Using regression with t-test, does being a native english speaker affect the number of students assigned?¶
State the hypothesis:
- $H_0:$ The average number of students assigned to native english speakers vs non-native english speakers are equal.
- $H_1:$ There is a difference in the average number of students assigned to native english speakers vs non-native English speakers.
# X is the input variables (or independent variables)
X = df["native"].map({"yes": 1, "no": 0})
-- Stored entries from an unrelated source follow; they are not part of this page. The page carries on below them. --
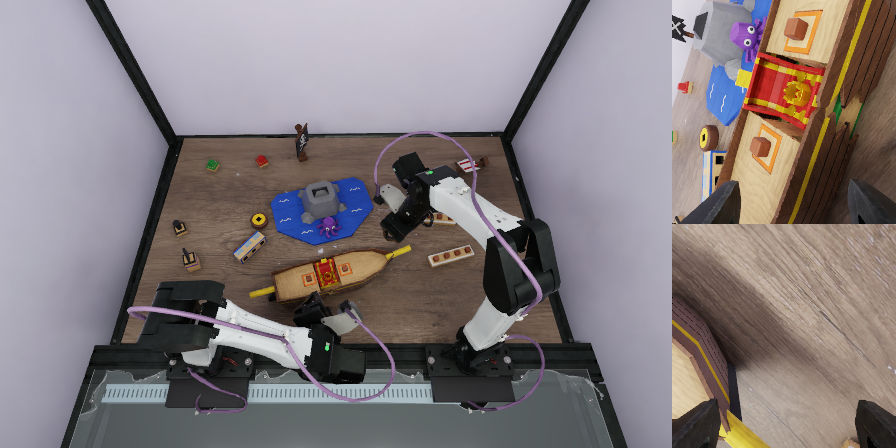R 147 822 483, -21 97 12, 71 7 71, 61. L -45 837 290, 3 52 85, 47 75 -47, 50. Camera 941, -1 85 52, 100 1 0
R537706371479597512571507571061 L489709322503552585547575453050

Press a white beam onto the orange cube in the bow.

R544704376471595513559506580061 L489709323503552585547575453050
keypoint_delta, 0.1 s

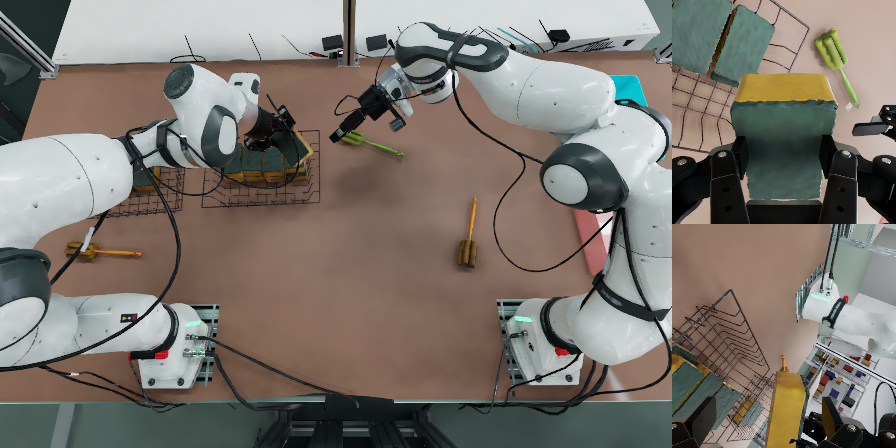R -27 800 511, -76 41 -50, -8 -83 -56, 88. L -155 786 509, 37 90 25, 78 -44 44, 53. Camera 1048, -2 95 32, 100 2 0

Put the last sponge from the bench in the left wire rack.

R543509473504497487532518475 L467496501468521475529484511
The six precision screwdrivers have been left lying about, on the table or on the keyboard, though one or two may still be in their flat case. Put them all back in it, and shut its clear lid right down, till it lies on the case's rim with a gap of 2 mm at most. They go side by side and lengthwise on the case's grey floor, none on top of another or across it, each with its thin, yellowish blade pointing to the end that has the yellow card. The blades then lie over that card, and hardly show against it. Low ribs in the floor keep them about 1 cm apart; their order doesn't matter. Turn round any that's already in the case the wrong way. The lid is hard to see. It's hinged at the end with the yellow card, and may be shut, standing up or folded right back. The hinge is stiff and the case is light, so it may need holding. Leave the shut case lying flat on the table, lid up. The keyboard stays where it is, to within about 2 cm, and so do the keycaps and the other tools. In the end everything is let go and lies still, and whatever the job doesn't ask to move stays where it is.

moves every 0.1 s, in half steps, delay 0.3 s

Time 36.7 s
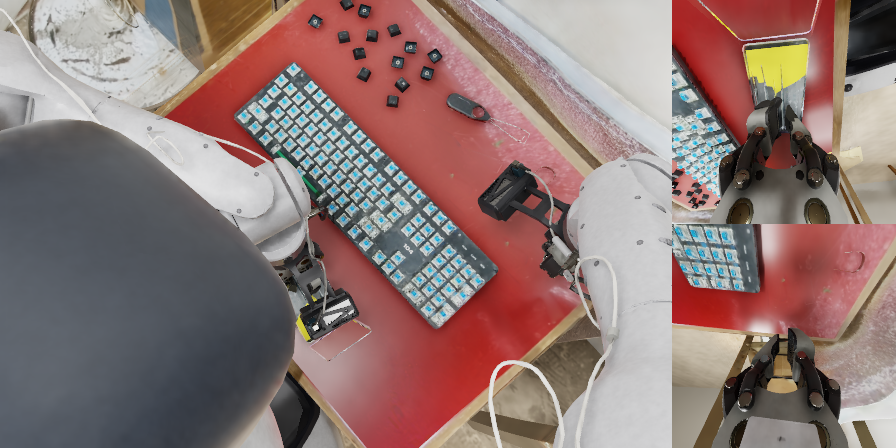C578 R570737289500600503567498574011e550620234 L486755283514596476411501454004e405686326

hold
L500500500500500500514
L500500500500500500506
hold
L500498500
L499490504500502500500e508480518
# y is the target/dependent variable
y = df['allstudents']
# Add an intercept (beta_0) to our model
X = sm.add_constant(X)
# Ordinary Least Squares
model = sm.OLS(y, X).fit()
# Print out the statistics
model.summary()
Dep. Variable: | allstudents | R-squared: | 0.007 |
---|---|---|---|
Model: | OLS | Adj. R-squared: | 0.005 |
Method: | Least Squares | F-statistic: | 3.476 |
Date: | Tue, 31 Dec 2024 | Prob (F-statistic): | 0.0629 |
Time: | 15:34:06 | Log-Likelihood: | -2654.2 |
No. Observations: | 463 | AIC: | 5312. |
Df Residuals: | 461 | BIC: | 5321. |
Df Model: | 1 | ||
Covariance Type: | nonrobust |
coef | std err | t | P>|t| | [0.025 | 0.975] | |
---|---|---|---|---|---|---|
const | 29.6071 | 14.150 | 2.092 | 0.037 | 1.802 | 57.413 |
native | 27.2158 | 14.598 | 1.864 | 0.063 | -1.471 | 55.902 |
Omnibus: | 429.792 | Durbin-Watson: | 0.708 |
---|---|---|---|
Prob(Omnibus): | 0.000 | Jarque-Bera (JB): | 10527.126 |
Skew: | 4.129 | Prob(JB): | 0.00 |
Kurtosis: | 24.852 | Cond. No. | 8.01 |
Notes:
[1] Standard Errors assume that the covariance matrix of the errors is correctly specified.
Answer: Since the p-value is greater than 0.05, we cannot reject the null hypothesis as there is no evidence that being a native english speaker or a non-native english speaker affects the number of students assigned.